How the transformer works, from the high-level breakthrough to the mechanics of attention, QKV, multi-head processing, and positional information.
Why the Transformer Was a Major Breakthrough
What Changed
Before transformers, sequence models like RNNs and LSTMs processed tokens step by step. Token 50 had to wait for tokens 1-49 to be processed first. This created two problems:
- Training was slow — sequential processing could not fully exploit modern GPU parallelism.
- Long-range dependencies were hard — information had to survive being passed through many sequential steps, leading to vanishing gradients and forgetfulness.
The Transformer Solution
The transformer (Vaswani et al., 2017) replaced recurrence entirely with Topic 2: self-attention, allowing every token to directly attend to every other token in the sequence. This meant:
- Parallelism: All tokens can be processed simultaneously during training, mapping efficiently to GPU hardware.
- Direct connections: Token 50 can directly "look at" token 1 without information passing through 49 intermediate steps.
- Scalability: The architecture scales to billions of parameters and billions of training tokens.
Interview Signal
Do not answer only "because of attention." The strongest answer is that the architecture scaled better, trained faster on modern accelerators, and generalized into the foundation of current LLMs. The breakthrough was both algorithmic (attention) and operational (parallelism).
Python Example
# Conceptual comparison: RNN vs Transformer processing
# RNN: sequential — each step depends on the previous
def rnn_process(tokens, hidden_state):
"""Process tokens one at a time, sequentially."""
outputs = []
for token in tokens:
hidden_state = update(hidden_state, token) # can't parallelize
outputs.append(hidden_state)
return outputs # O(n) sequential steps
# Transformer: parallel — all tokens processed at once
def transformer_process(tokens):
"""Process all tokens simultaneously via attention."""
# All-to-all attention computed in one matrix operation
scores = tokens @ tokens.T # every token attends to every other
weights = softmax(scores)
output = weights @ tokens # parallel, GPU-friendly
return output # O(1) parallel steps (O(n^2) compute)
Are RNNs completely obsolete?
What did "Attention Is All You Need" actually propose?
How did the transformer influence non-NLP fields?
What Is Self-Attention?
How It Works
For each token, self-attention computes a weighted sum of all other tokens' representations. The weights are determined by how relevant each other token is to the current one. This is computed via the Topic 3: Query-Key-Value mechanism.
The result is that each token's representation becomes context-sensitive. The same word "bank" produces a different internal representation depending on whether it appears near "river" or "loan."
Why Self-Attention Is Powerful
- Ambiguity resolution: The word "bank" gets disambiguated by attending to context tokens.
- Co-reference: A pronoun "she" can attend to the name it refers to, even if several sentences earlier.
- Long-distance dependencies: A negation ("not") can influence a word many positions later through direct attention.
The Cost
Standard self-attention compares every token to every other token, which means computation and memory grow quadratically with sequence length. A 4,096-token sequence requires 4,096 x 4,096 = ~16.7 million pairwise comparisons per attention head. See Topic 8: Scaling & Long Sequences for how this shapes system design.
Python Example
import numpy as np
# Simplified self-attention for 4 tokens, 3-dim embeddings
tokens = np.array([
[1.0, 0.0, 0.5], # "The"
[0.0, 1.0, 0.8], # "bank"
[0.5, 0.3, 1.0], # "near"
[0.2, 0.9, 0.1], # "river"
])
# Compute raw attention scores (dot product of all pairs)
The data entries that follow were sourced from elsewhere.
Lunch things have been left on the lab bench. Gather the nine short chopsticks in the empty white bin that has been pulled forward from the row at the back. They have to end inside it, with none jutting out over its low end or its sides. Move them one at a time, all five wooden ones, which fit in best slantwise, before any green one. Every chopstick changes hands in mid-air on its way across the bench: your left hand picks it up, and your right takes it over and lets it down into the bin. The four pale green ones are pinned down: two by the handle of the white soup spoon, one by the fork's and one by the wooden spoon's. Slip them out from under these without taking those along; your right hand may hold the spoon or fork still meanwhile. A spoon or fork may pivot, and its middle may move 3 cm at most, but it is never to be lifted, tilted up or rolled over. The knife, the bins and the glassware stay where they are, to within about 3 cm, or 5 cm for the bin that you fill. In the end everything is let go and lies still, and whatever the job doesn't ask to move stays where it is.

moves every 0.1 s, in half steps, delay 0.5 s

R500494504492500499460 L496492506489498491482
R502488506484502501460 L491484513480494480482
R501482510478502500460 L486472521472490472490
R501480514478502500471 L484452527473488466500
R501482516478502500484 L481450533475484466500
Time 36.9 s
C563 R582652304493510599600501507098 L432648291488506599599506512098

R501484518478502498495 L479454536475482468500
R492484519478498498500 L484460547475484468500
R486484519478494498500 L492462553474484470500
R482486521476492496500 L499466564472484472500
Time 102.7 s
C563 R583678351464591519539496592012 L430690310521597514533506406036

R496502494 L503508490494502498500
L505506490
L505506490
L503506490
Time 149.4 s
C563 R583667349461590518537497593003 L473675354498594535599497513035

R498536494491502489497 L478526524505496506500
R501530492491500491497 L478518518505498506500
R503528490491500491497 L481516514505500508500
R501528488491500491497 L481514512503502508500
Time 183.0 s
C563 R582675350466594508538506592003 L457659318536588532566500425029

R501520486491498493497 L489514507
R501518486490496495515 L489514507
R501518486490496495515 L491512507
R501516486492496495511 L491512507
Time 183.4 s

scores = tokens @ tokens.T # shape: [4, 4]
# Apply softmax to get attention weights (rows sum to 1)
def softmax(x):
e = np.exp(x - x.max(axis=-1, keepdims=True))
return e / e.sum(axis=-1, keepdims=True)
weights = softmax(scores)
# Weighted sum: each token's new representation
output = weights @ tokens
print("Attention weights for 'bank':", weights[1].round(3))
Is self-attention the same as cross-attention?
Can attention weights be used to interpret model decisions?
What is the softmax temperature in attention?
1/sqrt(d_k) in scaled dot-product attention acts like a temperature. Without it, dot products grow large in high dimensions, causing softmax to produce extremely peaked distributions that are hard to train. The scale keeps gradients flowing.Query, Key, and Value Vectors
The Matching Step
Each token's embedding is linearly projected into three separate vectors through learned weight matrices. The query (Q) represents what information the token is searching for. The key (K) represents what the token advertises as its identity or content. The dot product Q · KT computes a relevance score between every pair of tokens.
The Content Aggregation Step
After softmax normalizes the scores into a probability distribution, the scores are used to compute a weighted sum of the value (V) vectors. This weighted sum becomes the token's new, context-enriched representation. The key insight: Q-K matching decides who matters, and V decides what information gets forwarded.
Scaled Dot-Product
The scores are divided by √dk (the square root of the key dimension) before softmax. Without this scaling, dot products in high dimensions produce very large values, causing softmax to output near-one-hot distributions with vanishing gradients.
Python Example
import numpy as np
d_k = 4 # key dimension
# Simulated Q, K, V for 3 tokens
Q = np.array([[1,0,1,0], [0,1,0,1], [1,1,0,0]], dtype=float)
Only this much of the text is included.